AFE032 is damaged, that's true, replacing with new one helps and definitely it's AFE032 power amplifier which fails. But why is he breaking when receiving packets, so when PA is turn off? 

When AFE032's die's junction temperature exceed 165C range, it will perform an automatic thermal shutdown. It looks that AFE032 is shorted at its output when Rx is activated. 

it is not clear how AFE_RX_INPUT is connected at pin27 or RX_PGA1_IN node. Yes, it is capacitive coupled with C1121 or 10nF, which is only blocking DC voltage or DC short. What happen about AC short at output of PA or pin41&42 (PA_OUT1 & PA_OUT2). There are supposed to be bandpass filters at the input of AFE_RX_INPUT, see Figure 17 of the AFE032's datasheet. 

Although it is stated as optional BP filter, the input impedance has to be high at high frequency. Assumed that the Rx frequency is operated near 350kHz range, its impedance has to high enough so that PA_OUT will not be shorted at higher Rx frequency. 

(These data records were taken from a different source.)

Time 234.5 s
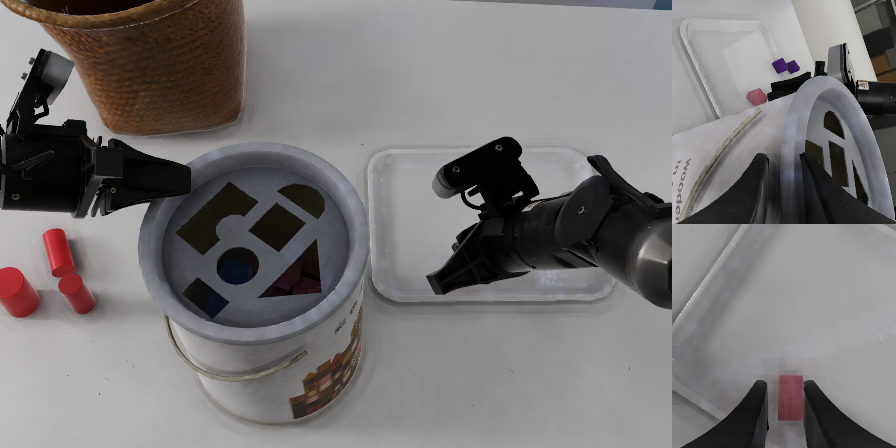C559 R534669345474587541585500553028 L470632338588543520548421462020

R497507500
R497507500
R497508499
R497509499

There are other things that I do not understand. Yes, PA_OUT is shared a path between Tx and Rx nodes at the transformer. PA_OUT and RX_PGA1_IN nodes are capacitive coupled. If PA_OUT node has a short, it won't be DC voltage. It is likely shorted in AC voltage (speculation). 

The RX signals sent by another transmitted PLC module after reaching the transformer has very weak AC signals (say @350kHz) in low voltage amplitude and low current on the primary of the transformer. 

Could you describe what voltage and current are seen at PLC transformer's primary and secondary windings? The schematic is shown in N, L1, L2 and L3 and it must be 3-phase AC source of some kind.  Secondary winding's inductance in 750510476 PLC transformer is approx. 800nH (primary is approx. 400nH @100kHz) based on its datasheet. 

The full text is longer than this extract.